Horror

Asylum

Modular horror asylum environment with a four-storey building, basement, 300+ props, procedural dirt shader, and mesh/light unloading for high FPS.

AsylumHorror

Resource overview

Projects that call for a sprawling horror setting usually run into the same wall: a large building with multiple floors, hundreds of dressed props, and numerous shadow-casting lights competing for frame time. Asylum is built for exactly that situation. The package delivers a complete four-storey hospital building with a basement, supplies more than three hundred props tailored to the hospital theme, and pairs them with technical systems that keep frame rates stable even when the level is huge and shadows are active across many light sources.

What the Asylum package ships with

At its core the package is a self-contained environment kit. The centrepiece is a fully finished four-storey building that includes a basement level. Rather than leaving the user to block out rooms from scratch, the package includes a demo scene that shows how the building and its props come together inside a playable context. A separate playable demo is also provided, with textures halved in that version to keep the download lighter and the run accessible, helping users tour the space before committing to full-resolution assets.

Alongside the building shell, the set brings more than three hundred props designed specifically for a hospital environment. The props are intended to populate the corridors, rooms, and basement spaces so that the layout does not feel sparse. The tagging on the package places it firmly in the modular, level, horror category, making clear that the pieces are meant to be assembled and recombined rather than treated as a locked diorama.
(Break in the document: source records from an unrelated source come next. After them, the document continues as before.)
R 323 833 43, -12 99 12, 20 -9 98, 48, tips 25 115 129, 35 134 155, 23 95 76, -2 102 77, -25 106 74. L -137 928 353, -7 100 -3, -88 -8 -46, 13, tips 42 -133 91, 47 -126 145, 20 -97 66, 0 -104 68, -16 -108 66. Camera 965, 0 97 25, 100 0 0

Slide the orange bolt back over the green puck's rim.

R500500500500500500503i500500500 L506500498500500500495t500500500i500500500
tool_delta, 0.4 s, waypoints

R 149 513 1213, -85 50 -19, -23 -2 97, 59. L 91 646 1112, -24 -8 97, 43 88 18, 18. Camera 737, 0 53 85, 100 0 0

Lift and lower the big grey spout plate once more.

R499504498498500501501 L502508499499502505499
Procedural dirt through mesh distance fields

One of the more notable components is a procedural dirt shader applied to walls. Instead of relying on pre-baked grime textures alone, the shader uses mesh distance fields to generate dirt in a way that can respond to the geometry around it. For a horror asylum setting, where walls need to look neglected, stained, and aged without repetitive tiling artefacts, this approach gives the environment a grounded layer of surface variation. It also means the visual wear is tied to the scene's actual mesh layout rather than painted on as a static afterthought.
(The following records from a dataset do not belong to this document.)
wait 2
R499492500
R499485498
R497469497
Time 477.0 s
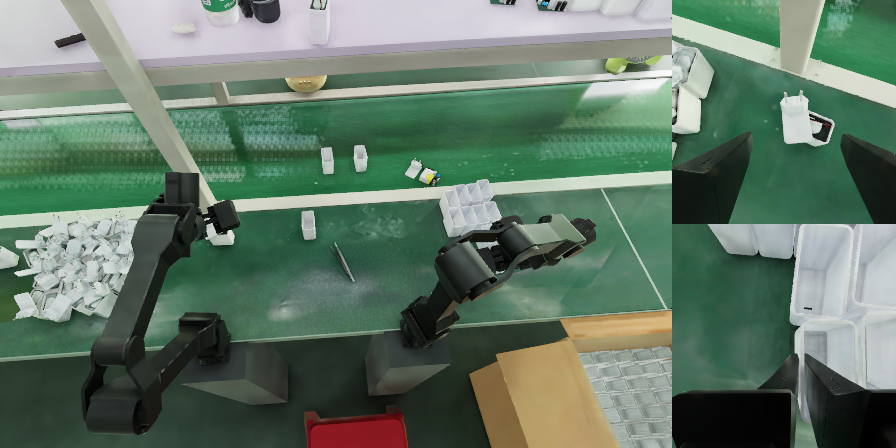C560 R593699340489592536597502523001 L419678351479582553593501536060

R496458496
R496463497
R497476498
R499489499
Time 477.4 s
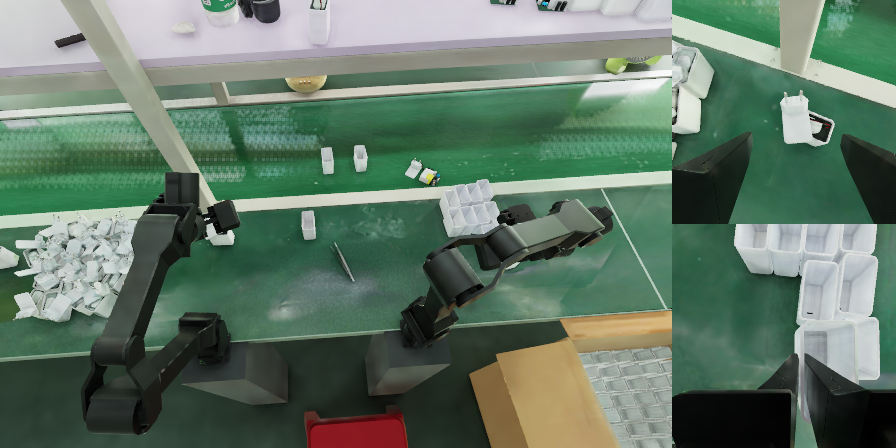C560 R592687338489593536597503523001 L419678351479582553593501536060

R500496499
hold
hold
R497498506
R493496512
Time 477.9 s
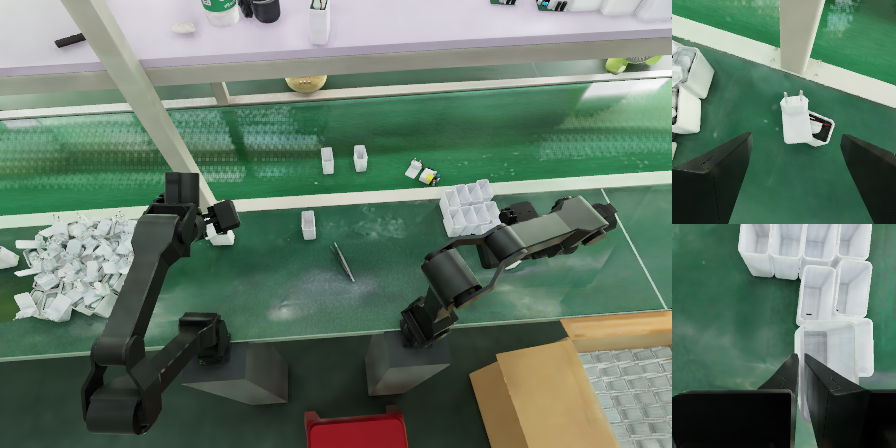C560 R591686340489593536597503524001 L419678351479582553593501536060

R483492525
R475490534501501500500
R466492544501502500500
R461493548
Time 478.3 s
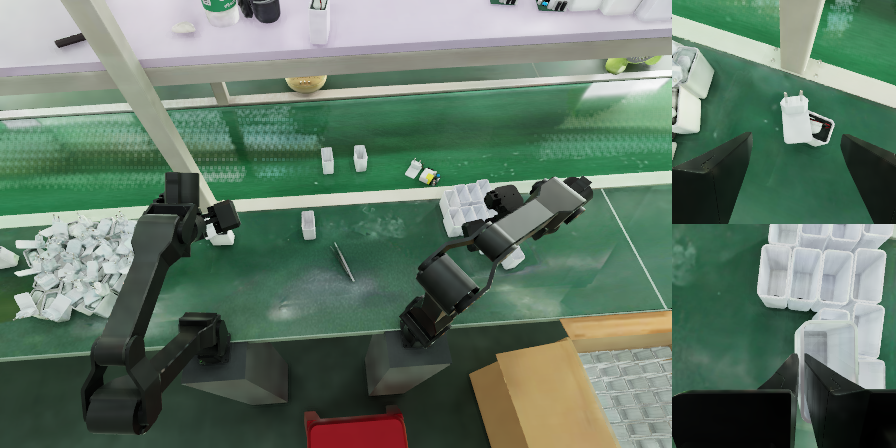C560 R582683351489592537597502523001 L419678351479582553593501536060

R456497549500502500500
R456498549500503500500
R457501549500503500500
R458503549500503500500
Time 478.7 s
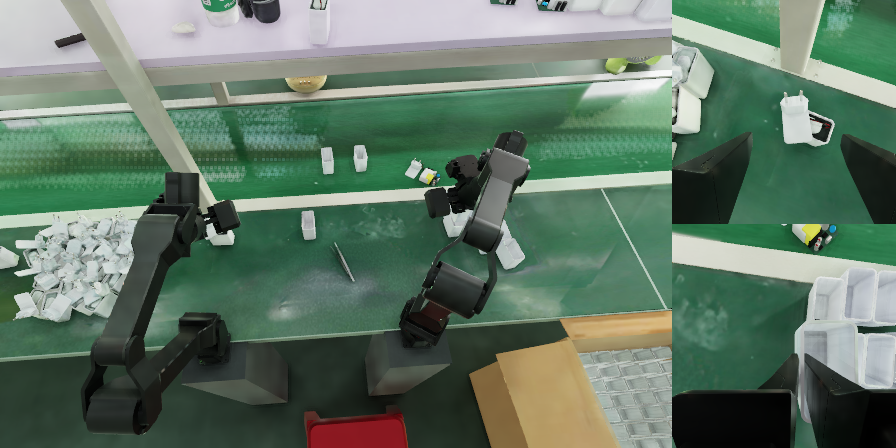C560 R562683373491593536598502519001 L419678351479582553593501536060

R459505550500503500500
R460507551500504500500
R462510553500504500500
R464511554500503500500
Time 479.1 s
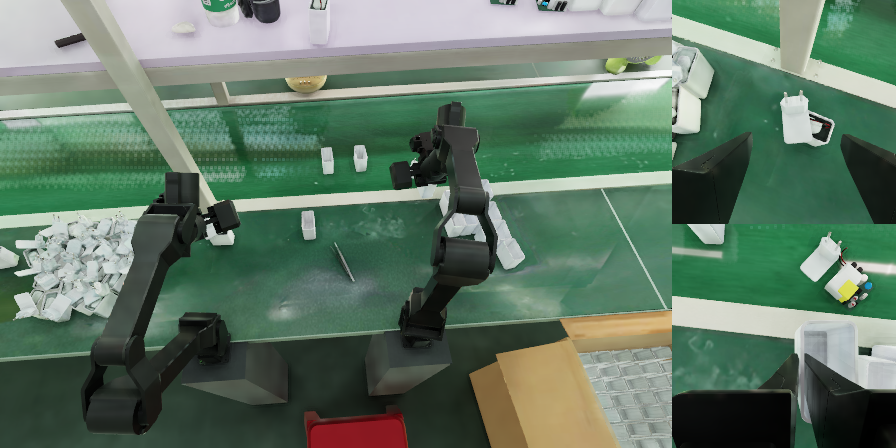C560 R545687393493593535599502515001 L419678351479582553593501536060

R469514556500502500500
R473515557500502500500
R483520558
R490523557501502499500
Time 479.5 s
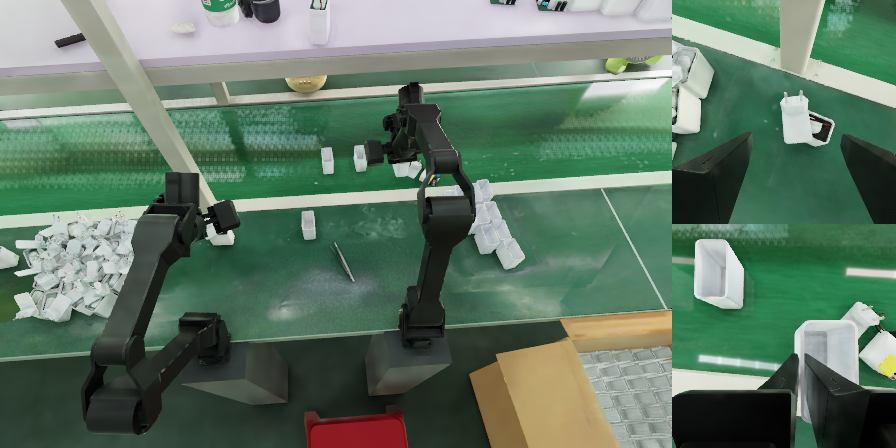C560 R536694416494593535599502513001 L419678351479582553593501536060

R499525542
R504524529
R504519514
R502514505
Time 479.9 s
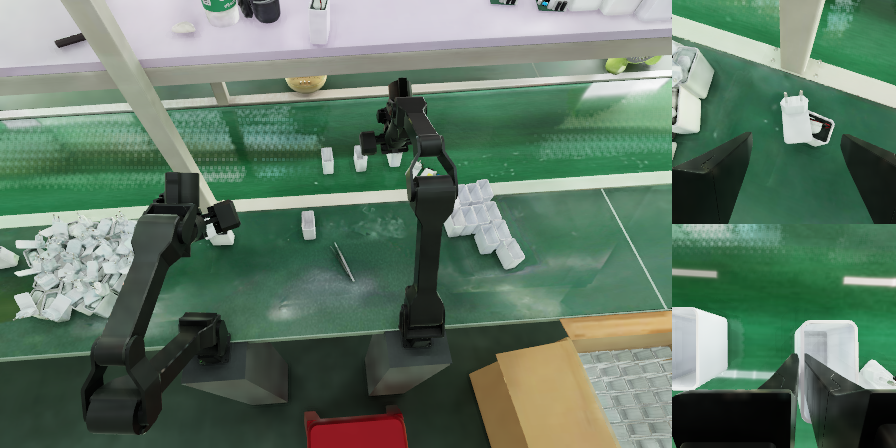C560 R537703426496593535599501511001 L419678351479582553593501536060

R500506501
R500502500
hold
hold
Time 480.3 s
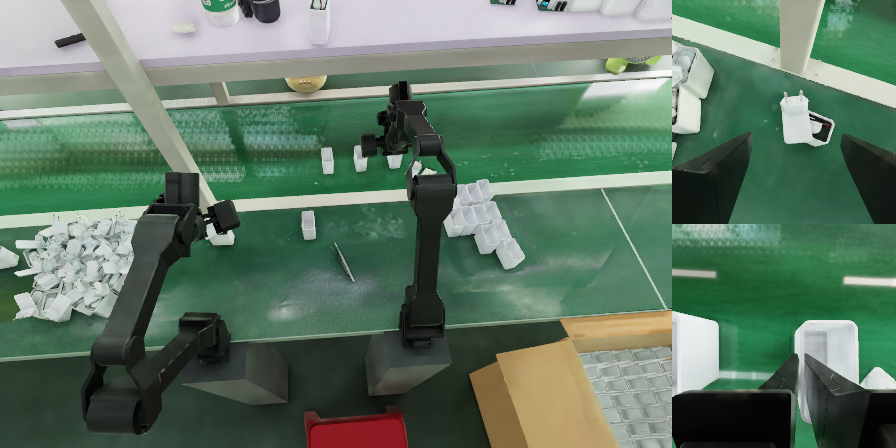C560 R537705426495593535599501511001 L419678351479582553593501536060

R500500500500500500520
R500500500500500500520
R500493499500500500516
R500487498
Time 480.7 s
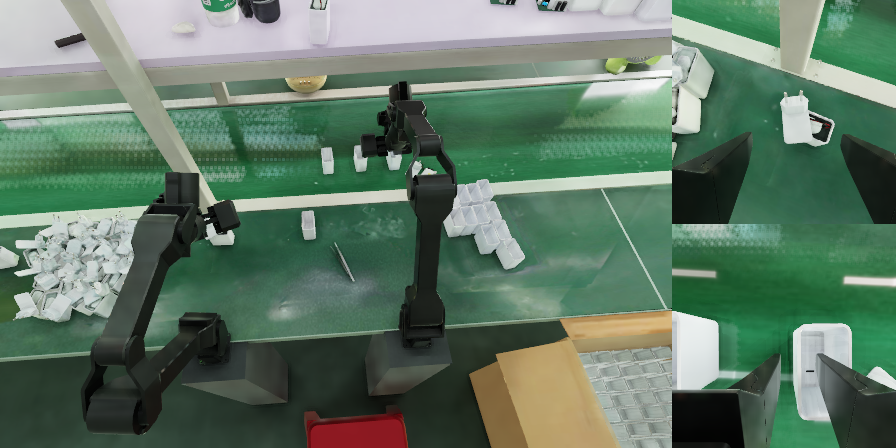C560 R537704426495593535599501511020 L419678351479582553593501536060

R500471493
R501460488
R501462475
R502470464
Keeping FPS high in large, shadow-heavy levels

Big horror levels often suffer when multiple light sources are allowed to cast shadows at once. The package handles this through a mesh and light unloading system. By shedding meshes and lights that are not currently relevant, the system keeps the frame rate high even when the overall level is huge and shadows are turned on across many light sources. The practical result is that users working on large asylum layouts do not have to choose between atmosphere and performance at the same scale: the unloading logic is already part of the package.

Building as modules: walls, floors, roofs, and back polygons

The package is modular by design, and that modularity comes with specific construction rules. Walls, floors, roofs, and certain props do not carry polygons on their back sides. They are built to be used as modules rather than standalone closed meshes. The intended workflow is to assemble surfaces from these pieces so that the unseen back geometry is never exposed, keeping poly count efficient for a large four-storey plus basement build.

Some pivot points are intentionally not centred, set that way to make placement easier when snapping pieces together for modular construction. Users who expect every pivot to sit at mesh centre may find this unusual at first, but the misalignment is a deliberate choice for faster modular assembly rather than an oversight.

Photographs, AI, and authenticity notes

The package contains photographs used in the set dressing. These photos are generated with the help of AI and are not images of real people. This detail matters for teams concerned about likeness rights or the use of real-world faces in a commercial project. Because the photographs are AI-produced and explicitly not of real individuals, they can be used with less worry about portraying actual persons within the asylum's interior decoration, framed wall art, or scattered documents.

Where the package fits best

The clearest fit is for teams building a horror asylum or hospital experience in Unreal Engine. With the building already finished across four storeys and a basement, the bulk of structural layout work is handled. The over three hundred hospital-themed props provide the dressing needed to sell a neglected medical facility, while the procedural dirt shader tied to mesh distance fields adds surface degradation without manual texturing overhead. The demo scene gives a direct reference for how the modular pieces, props, and shader combine in a real playable space.

Performance-minded developers working on large levels benefit most here. The mesh and light unloading system is the part that makes a sprawling, shadow-heavy asylum practical inside a real game rather than only as a cinematic flythrough. Teams that understand modular construction, accept back-less geometry, and want to keep many shadow-casting lights alive across a big level will find the package aligned with their needs.

Compatibility spans Unreal Engine 4.26 through 4.27 and continues across 5.0 to 5.7, so the package can move between late Unreal 4 projects and current Unreal 5 builds without being fixed to a single engine generation.

Who benefits most

Level designers and environment artists working on horror projects are the primary audience. The combination of a complete four-storey building, hundreds of hospital props, a procedural wall dirt shader, and a built-in mesh/light unloading system means that much of the heavy lifting for both atmosphere and performance is already handled. Smaller teams or solo developers who cannot afford to build, optimise, and dress an entire asylum from scratch get a functional, playable foundation the moment the package is in their project.